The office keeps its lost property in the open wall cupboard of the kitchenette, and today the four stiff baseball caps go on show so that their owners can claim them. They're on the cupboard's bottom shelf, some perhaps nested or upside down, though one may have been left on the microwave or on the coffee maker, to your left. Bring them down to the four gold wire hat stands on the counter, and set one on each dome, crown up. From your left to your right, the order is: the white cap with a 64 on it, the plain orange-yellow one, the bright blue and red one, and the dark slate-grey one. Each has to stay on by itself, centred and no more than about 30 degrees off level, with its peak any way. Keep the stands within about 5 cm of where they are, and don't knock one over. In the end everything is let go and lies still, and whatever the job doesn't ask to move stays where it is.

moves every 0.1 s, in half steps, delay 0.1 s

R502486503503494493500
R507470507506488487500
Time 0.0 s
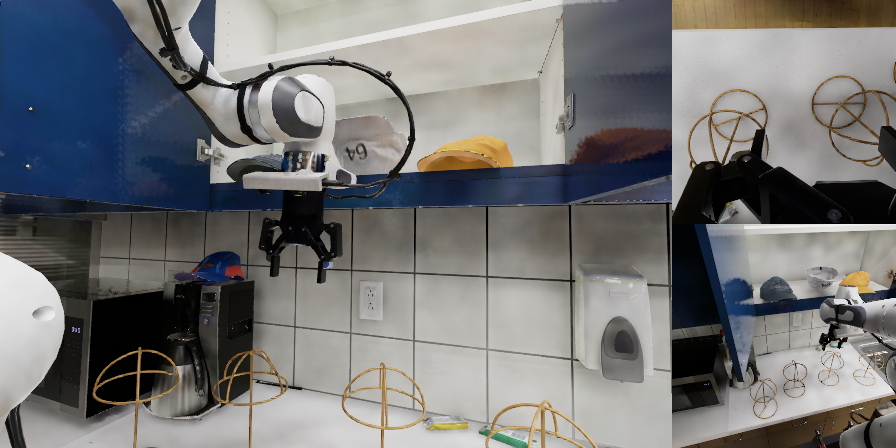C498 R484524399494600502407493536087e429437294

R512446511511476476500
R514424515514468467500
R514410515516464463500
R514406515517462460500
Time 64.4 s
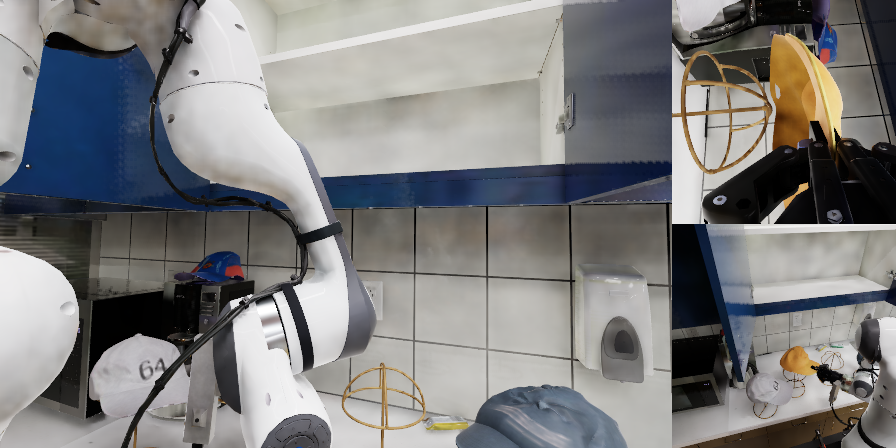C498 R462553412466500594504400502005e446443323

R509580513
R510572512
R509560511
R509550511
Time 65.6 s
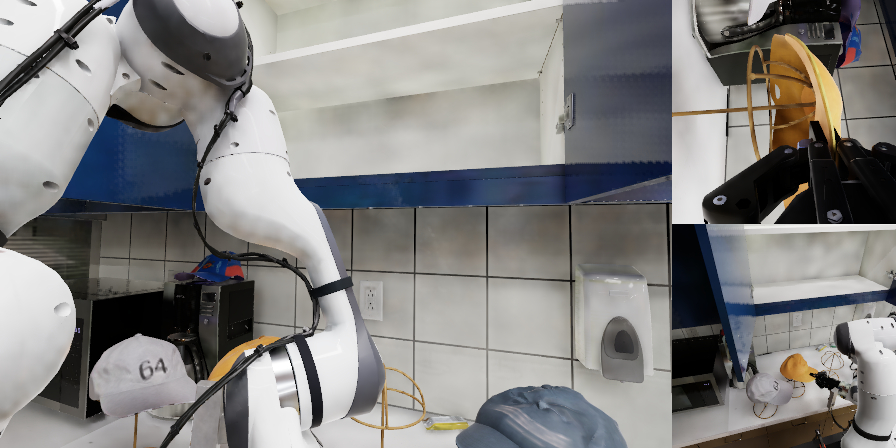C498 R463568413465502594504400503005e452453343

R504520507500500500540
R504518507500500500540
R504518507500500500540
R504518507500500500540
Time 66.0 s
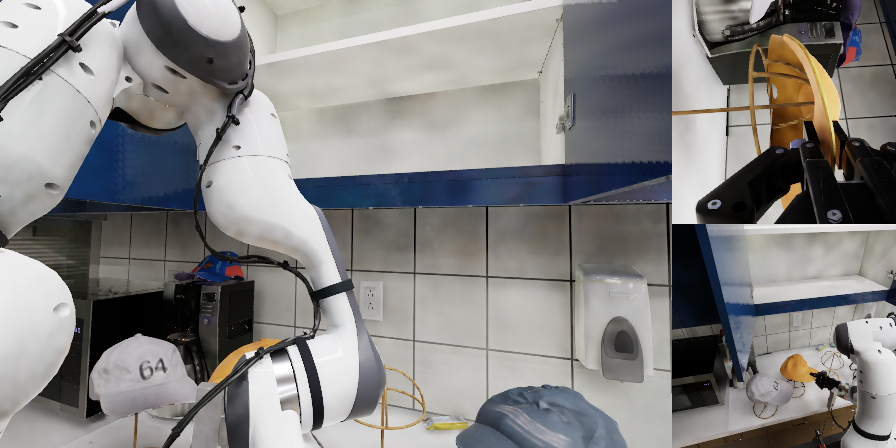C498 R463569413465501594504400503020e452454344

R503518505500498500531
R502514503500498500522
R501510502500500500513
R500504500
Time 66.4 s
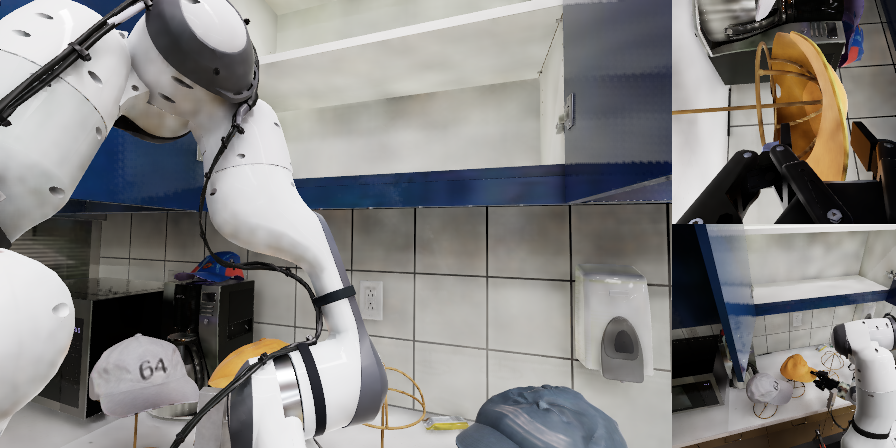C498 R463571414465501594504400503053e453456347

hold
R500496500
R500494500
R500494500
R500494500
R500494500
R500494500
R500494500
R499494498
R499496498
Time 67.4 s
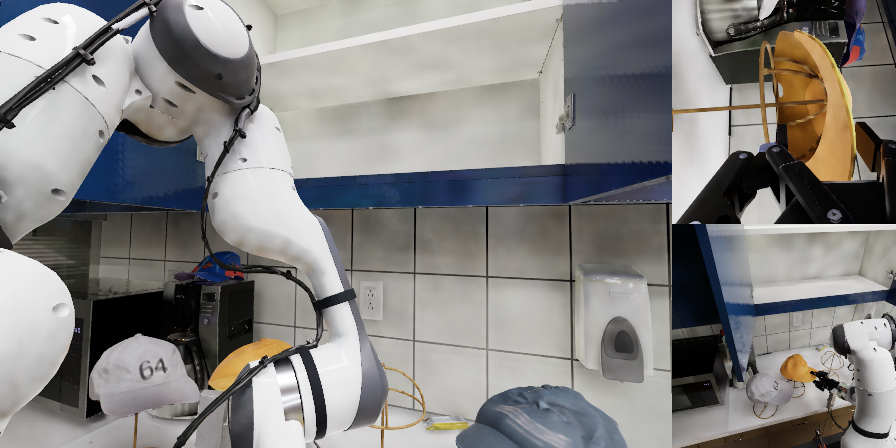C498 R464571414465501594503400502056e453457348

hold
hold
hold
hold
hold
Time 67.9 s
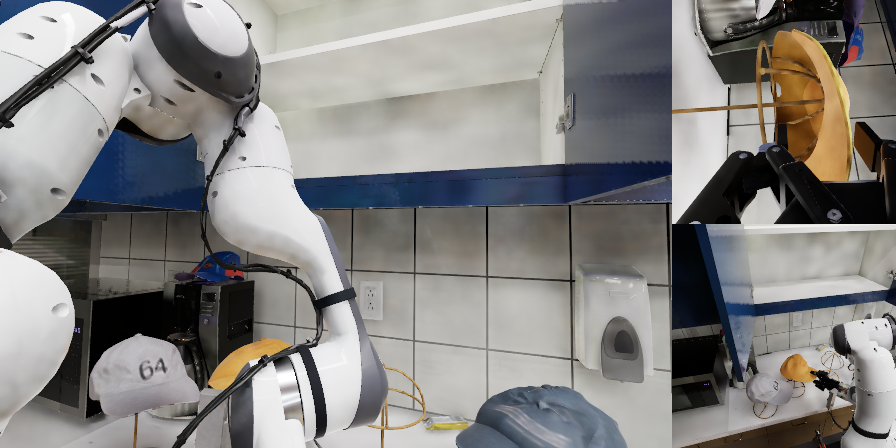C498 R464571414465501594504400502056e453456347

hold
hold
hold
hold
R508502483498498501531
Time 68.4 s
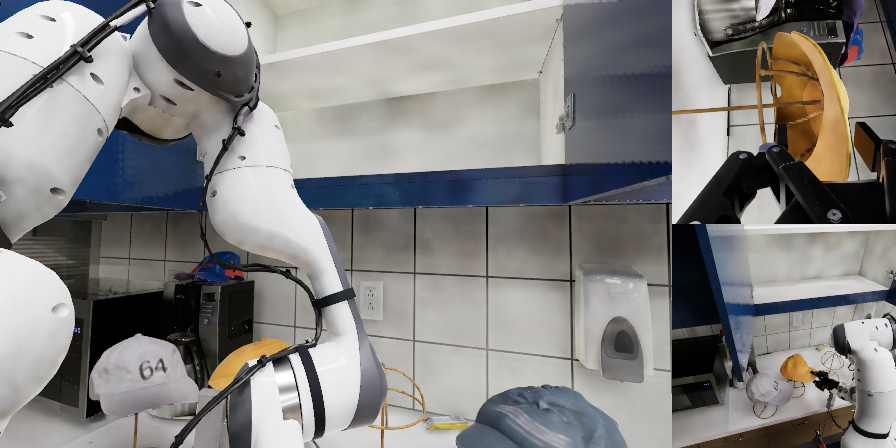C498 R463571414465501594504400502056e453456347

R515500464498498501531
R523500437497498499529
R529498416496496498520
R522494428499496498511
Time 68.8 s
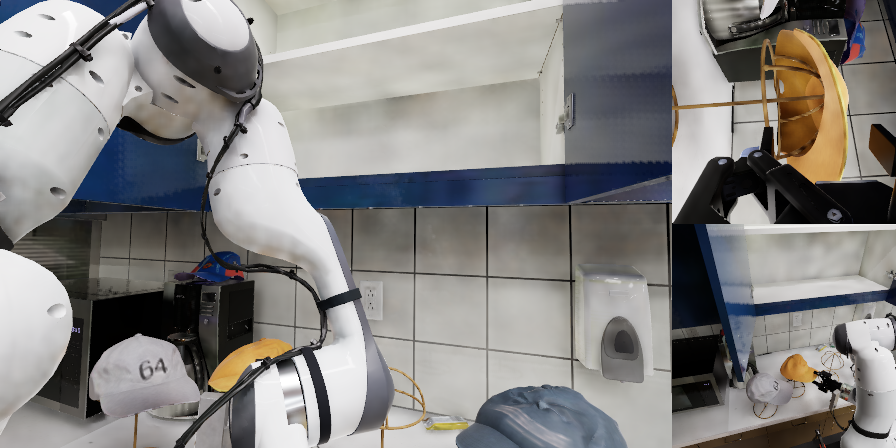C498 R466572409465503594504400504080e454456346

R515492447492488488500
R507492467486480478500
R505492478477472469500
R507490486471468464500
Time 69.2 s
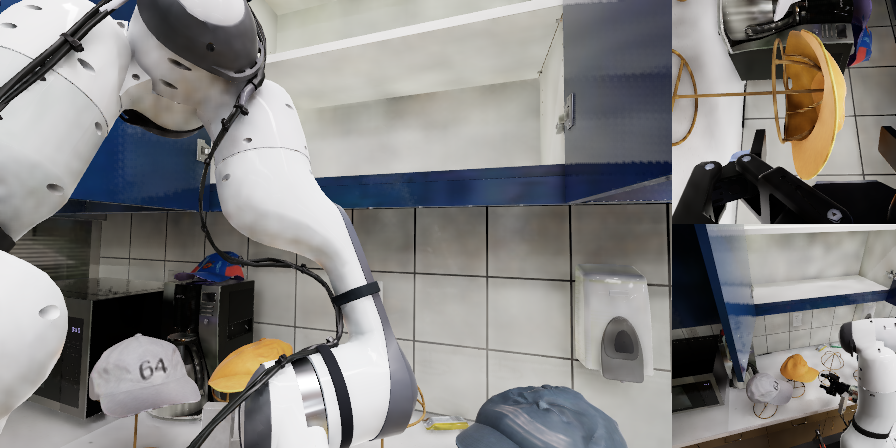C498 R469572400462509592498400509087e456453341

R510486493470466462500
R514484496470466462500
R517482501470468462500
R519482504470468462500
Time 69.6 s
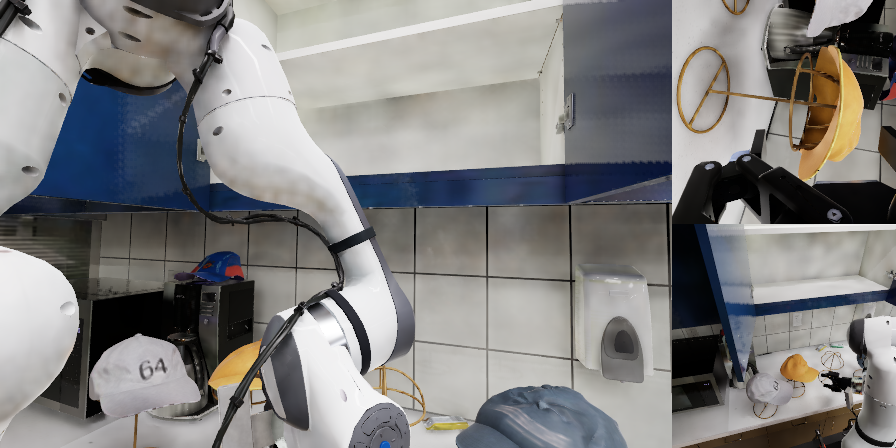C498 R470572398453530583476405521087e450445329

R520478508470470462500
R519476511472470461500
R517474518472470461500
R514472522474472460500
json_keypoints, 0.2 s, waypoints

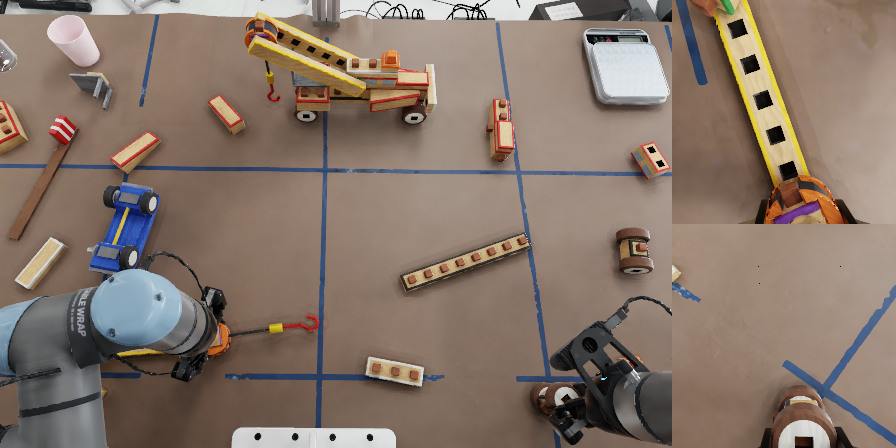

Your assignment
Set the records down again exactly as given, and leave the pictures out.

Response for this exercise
The office keeps its lost property in the open wall cupboard of the kitchenette, and today the four stiff baseball caps go on show so that their owners can claim them. They're on the cupboard's bottom shelf, some perhaps nested or upside down, though one may have been left on the microwave or on the coffee maker, to your left. Bring them down to the four gold wire hat stands on the counter, and set one on each dome, crown up. From your left to your right, the order is: the white cap with a 64 on it, the plain orange-yellow one, the bright blue and red one, and the dark slate-grey one. Each has to stay on by itself, centred and no more than about 30 degrees off level, with its peak any way. Keep the stands within about 5 cm of where they are, and don't knock one over. In the end everything is let go and lies still, and whatever the job doesn't ask to move stays where it is.

moves every 0.1 s, in half steps, delay 0.1 s

R502486503503494493500
R507470507506488487500
Time 0.0 s
C498 R484524399494600502407493536087e429437294

R512446511511476476500
R514424515514468467500
R514410515516464463500
R514406515517462460500
Time 64.4 s
C498 R462553412466500594504400502005e446443323

R509580513
R510572512
R509560511
R509550511
Time 65.6 s
C498 R463568413465502594504400503005e452453343

R504520507500500500540
R504518507500500500540
R504518507500500500540
R504518507500500500540
Time 66.0 s
C498 R463569413465501594504400503020e452454344

R503518505500498500531
R502514503500498500522
R501510502500500500513
R500504500
Time 66.4 s
C498 R463571414465501594504400503053e453456347

hold
R500496500
R500494500
R500494500
R500494500
R500494500
R500494500
R500494500
R499494498
R499496498
Time 67.4 s
C498 R464571414465501594503400502056e453457348

hold
hold
hold
hold
hold
Time 67.9 s
C498 R464571414465501594504400502056e453456347

hold
hold
hold
hold
R508502483498498501531
Time 68.4 s
C498 R463571414465501594504400502056e453456347

R515500464498498501531
R523500437497498499529
R529498416496496498520
R522494428499496498511
Time 68.8 s
C498 R466572409465503594504400504080e454456346

R515492447492488488500
R507492467486480478500
R505492478477472469500
R507490486471468464500
Time 69.2 s
C498 R469572400462509592498400509087e456453341

R510486493470466462500
R514484496470466462500
R517482501470468462500
R519482504470468462500
Time 69.6 s
C498 R470572398453530583476405521087e450445329

R520478508470470462500
R519476511472470461500
R517474518472470461500
R514472522474472460500
json_keypoints, 0.2 s, waypoints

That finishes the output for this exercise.